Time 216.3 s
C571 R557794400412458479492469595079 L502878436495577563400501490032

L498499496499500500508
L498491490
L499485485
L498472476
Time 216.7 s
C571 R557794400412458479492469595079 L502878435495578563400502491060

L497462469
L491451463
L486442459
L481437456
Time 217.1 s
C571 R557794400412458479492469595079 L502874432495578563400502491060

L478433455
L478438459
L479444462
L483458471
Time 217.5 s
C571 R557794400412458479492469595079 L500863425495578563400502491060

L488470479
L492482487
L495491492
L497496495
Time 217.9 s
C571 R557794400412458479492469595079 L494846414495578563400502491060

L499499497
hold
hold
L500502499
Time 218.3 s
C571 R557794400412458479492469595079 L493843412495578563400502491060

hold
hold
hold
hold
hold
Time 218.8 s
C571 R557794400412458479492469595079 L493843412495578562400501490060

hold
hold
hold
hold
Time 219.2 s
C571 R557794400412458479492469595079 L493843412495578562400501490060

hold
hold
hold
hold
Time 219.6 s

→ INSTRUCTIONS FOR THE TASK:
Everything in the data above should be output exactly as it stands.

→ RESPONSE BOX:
Time 216.3 s
C571 R557794400412458479492469595079 L502878436495577563400501490032

L498499496499500500508
L498491490
L499485485
L498472476
Time 216.7 s
C571 R557794400412458479492469595079 L502878435495578563400502491060

L497462469
L491451463
L486442459
L481437456
Time 217.1 s
C571 R557794400412458479492469595079 L502874432495578563400502491060

L478433455
L478438459
L479444462
L483458471
Time 217.5 s
C571 R557794400412458479492469595079 L500863425495578563400502491060

L488470479
L492482487
L495491492
L497496495
Time 217.9 s
C571 R557794400412458479492469595079 L494846414495578563400502491060

L499499497
hold
hold
L500502499
Time 218.3 s
C571 R557794400412458479492469595079 L493843412495578563400502491060

hold
hold
hold
hold
hold
Time 218.8 s
C571 R557794400412458479492469595079 L493843412495578562400501490060

hold
hold
hold
hold
Time 219.2 s
C571 R557794400412458479492469595079 L493843412495578562400501490060

hold
hold
hold
hold
Time 219.6 s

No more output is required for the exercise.